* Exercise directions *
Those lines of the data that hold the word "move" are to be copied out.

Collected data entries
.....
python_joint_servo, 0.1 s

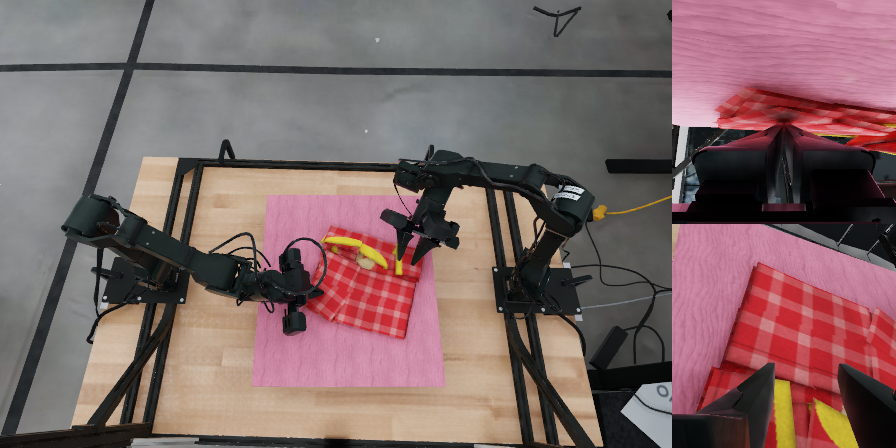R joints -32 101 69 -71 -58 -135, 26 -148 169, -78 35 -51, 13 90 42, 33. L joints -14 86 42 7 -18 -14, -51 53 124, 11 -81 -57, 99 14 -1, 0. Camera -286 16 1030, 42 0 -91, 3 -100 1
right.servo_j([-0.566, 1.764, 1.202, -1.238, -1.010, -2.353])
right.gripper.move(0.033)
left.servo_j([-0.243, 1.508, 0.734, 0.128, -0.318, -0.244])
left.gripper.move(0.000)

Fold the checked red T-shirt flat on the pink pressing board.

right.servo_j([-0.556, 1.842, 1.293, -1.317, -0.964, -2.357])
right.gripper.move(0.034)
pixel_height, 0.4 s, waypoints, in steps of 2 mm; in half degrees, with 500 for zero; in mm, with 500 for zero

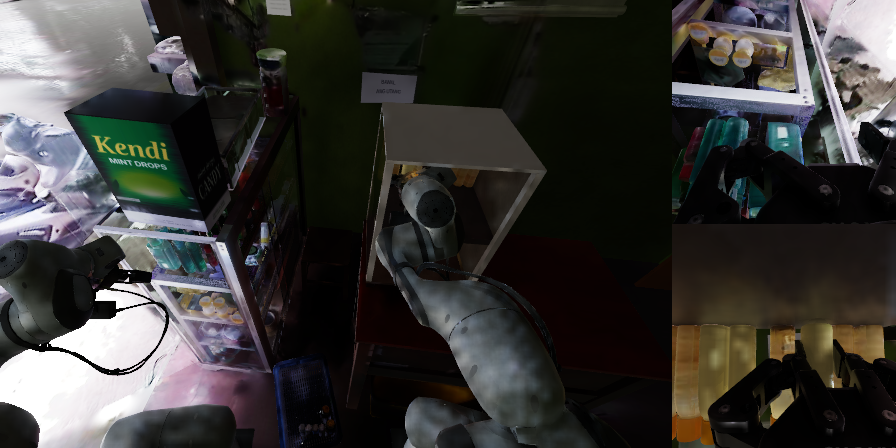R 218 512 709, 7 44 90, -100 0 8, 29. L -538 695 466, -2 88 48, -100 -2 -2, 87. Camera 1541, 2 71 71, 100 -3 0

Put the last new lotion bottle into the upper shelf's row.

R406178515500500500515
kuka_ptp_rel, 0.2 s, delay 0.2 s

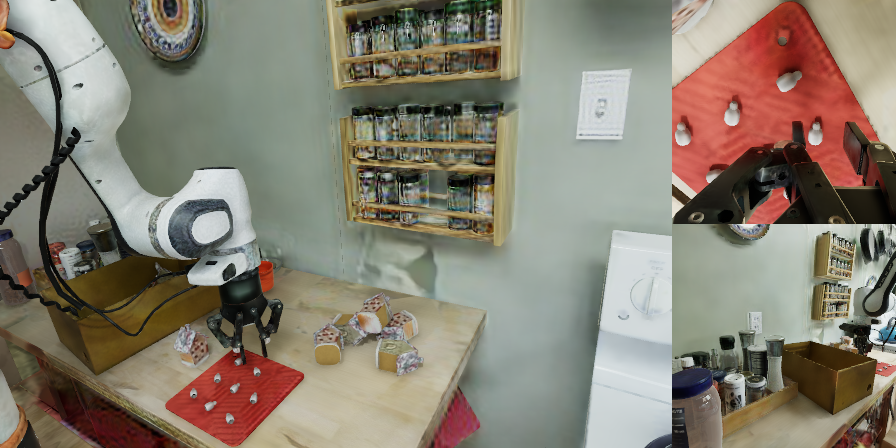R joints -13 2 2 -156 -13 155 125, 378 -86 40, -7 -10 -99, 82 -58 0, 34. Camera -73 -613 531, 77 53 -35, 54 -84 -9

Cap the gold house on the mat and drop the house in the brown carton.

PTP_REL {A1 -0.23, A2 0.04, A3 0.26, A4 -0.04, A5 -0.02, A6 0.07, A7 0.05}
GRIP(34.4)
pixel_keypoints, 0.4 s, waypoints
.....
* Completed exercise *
right.gripper.move(0.033)
left.gripper.move(0.000)
right.gripper.move(0.034)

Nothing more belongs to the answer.